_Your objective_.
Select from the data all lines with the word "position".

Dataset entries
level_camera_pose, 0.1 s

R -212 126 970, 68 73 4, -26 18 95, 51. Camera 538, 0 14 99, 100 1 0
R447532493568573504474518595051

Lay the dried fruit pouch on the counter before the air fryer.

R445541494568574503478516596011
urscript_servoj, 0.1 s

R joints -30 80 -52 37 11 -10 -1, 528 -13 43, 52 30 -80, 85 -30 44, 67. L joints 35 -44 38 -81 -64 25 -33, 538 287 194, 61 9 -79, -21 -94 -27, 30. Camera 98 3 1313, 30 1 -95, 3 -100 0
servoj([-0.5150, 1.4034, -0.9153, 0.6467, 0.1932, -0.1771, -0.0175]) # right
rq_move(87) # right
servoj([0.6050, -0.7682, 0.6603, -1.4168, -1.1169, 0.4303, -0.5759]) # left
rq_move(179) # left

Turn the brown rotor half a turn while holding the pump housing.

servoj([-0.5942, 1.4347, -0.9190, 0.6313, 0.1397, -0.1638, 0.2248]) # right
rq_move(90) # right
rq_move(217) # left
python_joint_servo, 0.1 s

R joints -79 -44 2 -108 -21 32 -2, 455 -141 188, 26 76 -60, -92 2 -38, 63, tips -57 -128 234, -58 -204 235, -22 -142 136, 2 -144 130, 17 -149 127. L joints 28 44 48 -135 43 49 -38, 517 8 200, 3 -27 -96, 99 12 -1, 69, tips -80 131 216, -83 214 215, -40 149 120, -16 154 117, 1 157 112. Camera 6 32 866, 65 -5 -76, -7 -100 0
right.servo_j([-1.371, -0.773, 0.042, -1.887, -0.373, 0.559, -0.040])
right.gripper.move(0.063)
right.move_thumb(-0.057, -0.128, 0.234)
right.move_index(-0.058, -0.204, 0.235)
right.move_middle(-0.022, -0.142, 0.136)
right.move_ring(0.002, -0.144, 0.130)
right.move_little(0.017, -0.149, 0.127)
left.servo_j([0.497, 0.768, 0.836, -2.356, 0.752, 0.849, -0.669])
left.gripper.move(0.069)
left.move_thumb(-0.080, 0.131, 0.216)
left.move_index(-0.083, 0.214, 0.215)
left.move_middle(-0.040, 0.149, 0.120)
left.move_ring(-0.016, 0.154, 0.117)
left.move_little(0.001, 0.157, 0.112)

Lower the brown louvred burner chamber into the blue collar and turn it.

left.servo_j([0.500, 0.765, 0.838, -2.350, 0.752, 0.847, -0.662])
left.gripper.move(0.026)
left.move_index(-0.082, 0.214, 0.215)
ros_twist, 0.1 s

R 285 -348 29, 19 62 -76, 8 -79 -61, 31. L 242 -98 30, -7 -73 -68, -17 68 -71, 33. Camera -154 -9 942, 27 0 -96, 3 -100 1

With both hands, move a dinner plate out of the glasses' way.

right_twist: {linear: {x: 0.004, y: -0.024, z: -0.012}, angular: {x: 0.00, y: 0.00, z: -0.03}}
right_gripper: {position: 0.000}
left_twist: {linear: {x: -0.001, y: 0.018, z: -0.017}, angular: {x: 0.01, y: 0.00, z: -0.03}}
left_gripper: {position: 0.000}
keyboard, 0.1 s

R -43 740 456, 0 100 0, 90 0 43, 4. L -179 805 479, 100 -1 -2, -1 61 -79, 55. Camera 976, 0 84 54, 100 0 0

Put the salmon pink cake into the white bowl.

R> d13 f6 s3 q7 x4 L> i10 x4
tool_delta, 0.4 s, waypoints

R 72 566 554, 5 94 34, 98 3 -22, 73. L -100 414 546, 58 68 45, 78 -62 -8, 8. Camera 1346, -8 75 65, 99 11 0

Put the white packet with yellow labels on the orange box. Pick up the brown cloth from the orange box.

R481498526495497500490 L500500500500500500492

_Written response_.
right_gripper: {position: 0.000}
left_gripper: {position: 0.000}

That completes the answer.